Shumlin backed away from offering a definitive timetable for when the new plan would begin to cover Vermonters. “I want to get as close to Jan. 1, 2017, as we can,” he said, but “I understand the obstacles to hitting that date exactly.”
That understanding had grown as he observed the problems encountered with implementation of the federal Affordable Care Act, which showed: “Don’t hang yourself on a date you cannot meet.”
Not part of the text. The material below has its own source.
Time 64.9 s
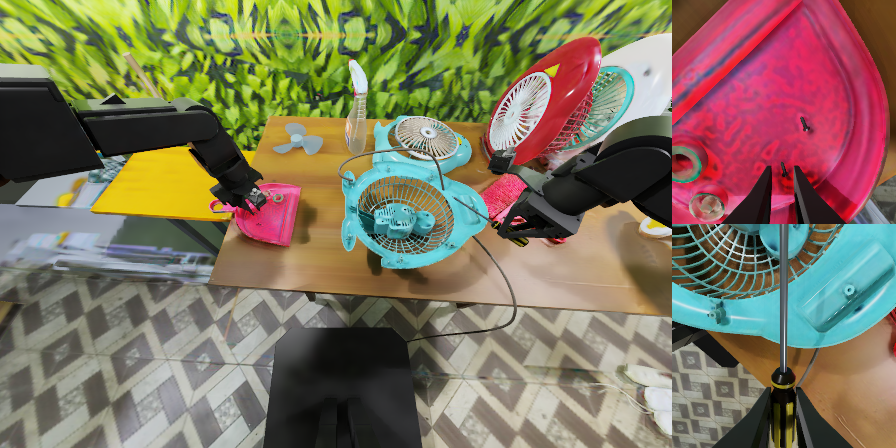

Vermont’s economic future is dependent on addressing issues in health care and education, which is largely funded by property taxes, Shumlin said. “Vermonters are facing property taxes that keep going up,” he said. “Just like health care, those costs are not sustainable.”

Shumlin, who was accompanied by Education Secretary Rebecca Holcombe, said that while both problems were important, he as governor could more directly address education issues, especially the effect of Vermont’s shrinking enrollment on the state’s cherished network of small, local schools.

“To advance health care we need legislative involvement,” he said. “We would love to have legislative involvement on this challenge (education), but there’s not a lot of consensus about what that would look like.”

Shumlin said that he and Holcombe are working with local school boards to size up the problems they face as they try to ease property tax burdens while maintaining and improving the quality of education. “The secretary and I are out making change happen and we don’t need legislative approval to do that,” he said. “We’re out literally in communities meeting with folks.”

Shumlin rejected a call by Scott Milne, the Republican candidate for governor, for a two-year freeze on the statewide property tax for education. That amounted to saying “let’s blow up the system and force the Legislature to do something,” Shumlin said. “I urge Vermonters to dig more deeply than a sound bite or a gimmick.”

But Shumlin made it clear that he had no immediate plans to “urge Vermonters to dig more deeply” to provide additional revenue to the state’s network of mental health care facilities. That network got a boost with the July opening of the new Vermont Psychiatric Care Hospital in Berlin, which will add 25 high-level care beds to the state’s inventory.

While the new hospital is expected to at least partially open up the bottleneck that has kept some mentally ill patients waiting in emergency rooms until psychiatric care became available, mental health caregivers from inside and outside administration have said that more still needs to be done. In particular, administrators of community mental health centers, which in many cases are the preferred venues for care, have said that low pay makes it difficult to hire and retain staff.

Shumlin pointedly did not promise to address those concerns. “We’re always listening,” he said. “We also need to work within the budget that we have.”
Shumlin also refrained from offering any timetable for ending the practice of sending Vermont prisoners to other prisons out of state. While keeping prisoners in-state is preferable because it allows families to visit, the state doesn’t have enough cells, Shumlin said: “We’re about 500 beds short right now.”

He said that the state’s efforts to treat rather than jail non-violent substance abusers might eventually allow Vermont to keep more prisoners at home. “That may reduce that demand over time, but I certainly can’t promise it, because it depends on how successful this effort is,” he said.

Shumlin said there has been some progress in the state’s response to the opioid crisis. The number of substance abusers receiving treatment had risen to about 2,600 from about 1,700 in January, when his State of the State speech to the Legislature focused on the issue.

“We have reduced waiting lines … but there’s still people in line because there (are) many more people showing up for treatment than there were in January,” he said. That might, at least partly, be a result of increased public attention to the issue, he said.